For my own part I regard the settlers as more honest in their intentions and up to a point I agree with their aims for a 'greater' complete Israel. This should have happened in 67 - Israel should have claimed the territories as their own. Where I and the settlers radically part company is in what should become of the Palestinians. As an alternative to genocide or ethnic cleansing I would suggest that they are offered Israeli citizenship and those who accepted would become Palestinian citizens of a democratic, secular state called Israel. Now that would be what I would call a success.
Oh & nice to see one of my pictures on your blog.
Gordon

kellie said...

Hi Gordon,

On success in Iraq,it should be taken as a given that in any war success has to be viewed as partial and relative, as every war is the result of failure, and there is no such thing as a perfect uncorrupted war.

I'm describing Iraq as a success relative to Israel's occupation of Gaza and the West Bank. That occupation was meant to boost Israeli security, and in those terms I regard it as a failure. I'm not arguing that Israel has been trying and failing to build a Palestinian democracy for forty years, but that the failure to adopt that as a clear policy is central to their failure to gain security.

My idea of a successful occupation is one of enlightened self-interest rather than sentimentality towards any particular group. I'm trying to make an amoral argument for moral action, for moral action not because it is moral but because it is beneficial.

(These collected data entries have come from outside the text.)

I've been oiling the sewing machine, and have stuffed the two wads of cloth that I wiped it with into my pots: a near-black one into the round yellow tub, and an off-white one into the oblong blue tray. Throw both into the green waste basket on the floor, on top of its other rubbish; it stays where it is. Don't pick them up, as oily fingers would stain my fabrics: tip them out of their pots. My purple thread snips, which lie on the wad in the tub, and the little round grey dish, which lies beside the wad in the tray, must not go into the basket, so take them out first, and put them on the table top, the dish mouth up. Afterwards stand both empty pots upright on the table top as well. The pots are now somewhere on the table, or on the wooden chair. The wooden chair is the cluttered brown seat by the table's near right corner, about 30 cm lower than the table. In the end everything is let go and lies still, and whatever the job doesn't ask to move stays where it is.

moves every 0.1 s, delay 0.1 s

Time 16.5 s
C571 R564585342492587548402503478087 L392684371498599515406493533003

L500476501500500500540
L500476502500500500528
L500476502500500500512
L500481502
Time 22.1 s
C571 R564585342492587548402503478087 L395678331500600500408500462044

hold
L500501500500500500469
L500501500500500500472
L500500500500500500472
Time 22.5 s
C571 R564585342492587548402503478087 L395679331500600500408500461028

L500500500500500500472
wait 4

I'm not in favour of attempting to use guilt to persuade - it just encourages more finger-pointing in response. There have been decades of that with little to show for it.

Hope you don't mind the picture being up there - I like it a lot!

Anand said...

Well, it looks like Iraq will be successful, but we don't know that yet.

The failure of Israel to facilitate education and private sector business development in the occupied territories since 1967 is stunning.